Fair value -> 10,875LAK, currently trading at 4,650LAK
As Laos continues to develop, utility companies will benefit from the growing populations and increasing infrastructure that’s able to carry products and services to more of the populous country. EDL is currently trading at 5x 2012F earnings with a 11% dividend yield (based on a 50% payout ratio). While highly geared at 92%, this will rapidly dissipate as the consistent earnings streams come through. Peers in the region are trading at 25x 2012F earnings and don’t have the growth profile that EDL does. EDL presents another opportunity to profit from a rerating and investors will be paid to hold it an wait.
EDL was incorporated in 2010 to act as a public entity for the generation assets of Electricity du Laos. It was floated with 7 generation assets in December 2012 at 4,300LAK. EDL generates revenues from selling the electricity produced to the government electricity company (EDLG). The terms of the agreements are set out in the Power Purchasing Agreements (PPAs) for a term of 30 years with a negotiated renewal period of 10 years.
The electricity generation assets are transferred from EDLG to EDL based on terms in the Concession Agreements (CAs) at or around book value.

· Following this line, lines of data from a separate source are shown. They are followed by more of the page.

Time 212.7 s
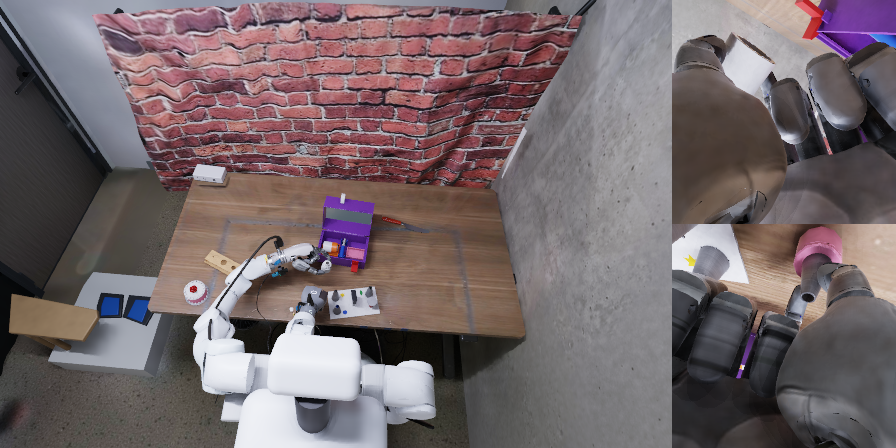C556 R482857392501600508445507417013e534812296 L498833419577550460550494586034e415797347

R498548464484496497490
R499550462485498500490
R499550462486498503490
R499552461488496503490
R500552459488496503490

This gives EDL the benefit of buying depreciated assets and earning inflation adjusted revenue streams from the associated contracts.
EDL is contracted to sell its power to EDLG according to a pricing contract that was implemented at the inception of EDL. The starting tariff was 413.89 Kip/KWh (5.13 US Cents/KWh – vs the average retail price in the US as at Dec 2011 of 12 US Cents/KWh or 21 US Cents/KWh in Singapore form 1 July to 30 September 2012).

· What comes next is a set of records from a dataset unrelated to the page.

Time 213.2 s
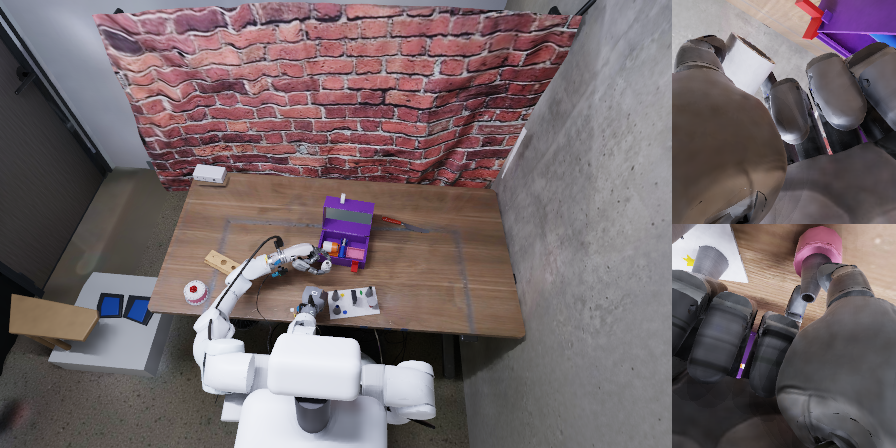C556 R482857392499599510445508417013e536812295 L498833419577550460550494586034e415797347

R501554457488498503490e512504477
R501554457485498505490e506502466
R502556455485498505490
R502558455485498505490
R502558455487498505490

The tariff rate increases at 1% p.a. and has been designed to deliver an IRR of ~15%. The IRR calculation assumes a 56.4% capacity factor, which seems low when compared to the 5-year average of 71.5% capacity. When the power plants are able to operate above the designated tariff level, EDL should be able to generate super-profits.
Recent Capital Raising
EDL recently raised US$49m cash through a rights issue to receive shares in IPPs that will be transferred to EDL and also cash to fund future capital expenditures. The total size of the rights issue is equivalent to US$195m. However, the Government (75% shareholder) is participating through issuing shares in 4 IPPs that are going to be transferred to EDL.

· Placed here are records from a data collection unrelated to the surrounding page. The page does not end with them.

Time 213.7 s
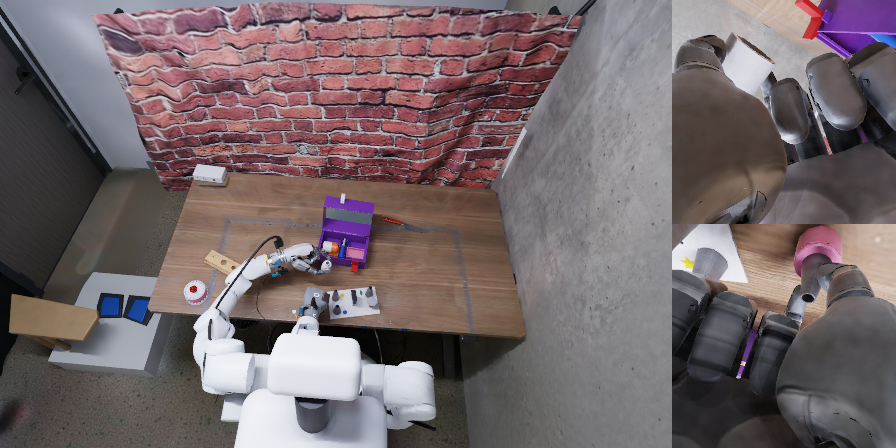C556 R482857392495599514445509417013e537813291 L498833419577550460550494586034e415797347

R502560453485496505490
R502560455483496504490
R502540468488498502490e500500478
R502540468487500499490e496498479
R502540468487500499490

Following the transfer of the shares in the IPPs, EDL will control ~30% of the installed generation capacity in Laos.
Valuation vs Comps
EDL is currently trading on 7.61x FY2012F EV/EBITDA vs Asian comps on 11.6x (35% discount) and 5.24x P/E vs Asian comps on 26x (80% discount). As it pays out 50% of NPAT, EDL is also paying a respectable dividend when compared to comps, giving a 10% yield, when you could expect a 2.5% yield for holding one of the more established power producers in Asia. The rerating opportunity combined with the respectable dividend yield makes EDL a BUY in my book.
The electricity industry in Laos has been experiencing substantial growth averaging 13% p.a. from 2001-2009 and EDL is projecting that the total domestic demand growth will increase by over 20% annually. Generation capacity is expected to grow from 2,562MW to 24,022 MW, with up to 85% of the capacity being exported to neighbouring countries.
The Government has relaxed the restrictions on foreigner shareholdings, allowing foreigners to hold up to 20% of the total listed shares. Individual foreign shareholders are restricted from owning more than 5% of the total shares outstanding.
The power generation industry in Laos is highly capital constrained; EDL expects that the capex required for the Laos electricity industry for 2010-2020 will reach USD3.22bn. EDL will have capital requirements of at least USD1.29bn during this period. This represents a substantial capital investment by EDL and with the high mandated payout ratio, EDL will struggle to be able to finance the investments itself.
The recent rights issue shines some light on how EDL may be able to purchase fund the cap-ex program. In the recent rights issue the Government effectively transferred generation assets to EDL in lieu of paying cash. If EDL doesn’t have sufficient capital to be able to sustain the cap-ex program, it’s likely that the Government will continue to transfer the assets into EDL in a similar way. The dilutionary consequences need to be considered.
As mentioned with BCEL, Laos appears to be growing quickly and from the ground, it looks like it’s at the tipping point where it could begin to launch itself to catch up with it’s neighbor Thailand. As the infrastructure and rate of industrialization increases EDL will be poised to benefit from the increasing demand for “western” goods and corresponding increase in electricity consumption.
As at writing I don’t have a position in EDL but am intending to initiate one within 30 days. If you’re considering investing, please do your own due diligence.